3.Whether the decree of the trial Court is sustainable in law when admittedly no issue has been framed to decide the plea of adverse possession and has not the lower appellate Court committed a grave error in confirming the decree of the trial Court?”

5.The learned counsel appearing for the appellant submitted that it is not

the first time that the appellant is being vexed with legal proceedings. One

Irulayee, D/o.Petchiammal, the predecessor-in-interest of the present plaintiff

filed O.S.No.60 of 1971 on the file of the District Munsif Court,

Ramanathapuram for redemption of mortgage. In the said suit, the appellant as

well as his father were shown as defendants 11 and 12. However, they were

exonerated during the middle of the proceedings. The said suit came to be

decreed and was confirmed in second appeal also. Irulayee also claimed that

she had taken possession. However, the learned counsel for the appellant

would contend that since he and his father were exonerated by the plaintiff

herself, the delivery said to have been taken by Irulayee will not bind him.

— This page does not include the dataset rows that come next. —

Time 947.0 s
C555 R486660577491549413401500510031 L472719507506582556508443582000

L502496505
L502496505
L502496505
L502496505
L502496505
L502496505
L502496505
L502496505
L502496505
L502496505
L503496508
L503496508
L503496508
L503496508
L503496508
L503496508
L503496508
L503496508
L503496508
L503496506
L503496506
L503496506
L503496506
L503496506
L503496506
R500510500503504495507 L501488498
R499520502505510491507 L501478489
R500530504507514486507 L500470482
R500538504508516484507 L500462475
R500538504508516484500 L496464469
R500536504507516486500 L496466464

Thereafter, Irulayee filed O.S.No.239 of 1974 on the file of the District Munsif

Court, Ramanathapuram, seeking the relief of partition. In the said suit, neither

the appellant nor his father were shown as defendants. During the pendency of

the said partition suit, Irulayee passed away and Thangammal, the present https://www.mhc.tn.gov.in/judis

S.A.(MD)No.144 of 2005

plaintiff was impleaded as the second plaintiff. On 08.09.1986, final decree

came to be passed. The stand of the present plaintiff is that in terms of the final

decree, the suit property was allotted to her. Armed with the said final decree,

the present plaintiff filed O.S.No.213 of 1989 on the file of District Munsif

Court, Ramanathapuram, against the appellant herein seeking the reliefs of

declaration of title, recovery of possession and also permanent injunction. The

said suit came to be withdrawn on 16.12.1992. The pointed contention of the

learned counsel for the appellant is that the present plaintiff while withdrawing

the said suit did not obtain any leave for instituting a fresh suit on the same

cause of action. Referring to the plaint averments that the appellant was

impleaded as the 28th respondent in the final decree proceedings in O.S.No.239

of 1974 and that delivery was also taken, the learned counsel for the appellant

would submit that those proceedings had taken place behind the appellant's

back and that they would not bind him. The pointed contention of the learned

counsel for the appellant is that the present suit is clearly barred under Order

23 Rule 1 of CPC. He called upon this Court to answer the substantial

questions of law in favour of the appellant and set aside the impugned

judgments and decree and dismiss the suit.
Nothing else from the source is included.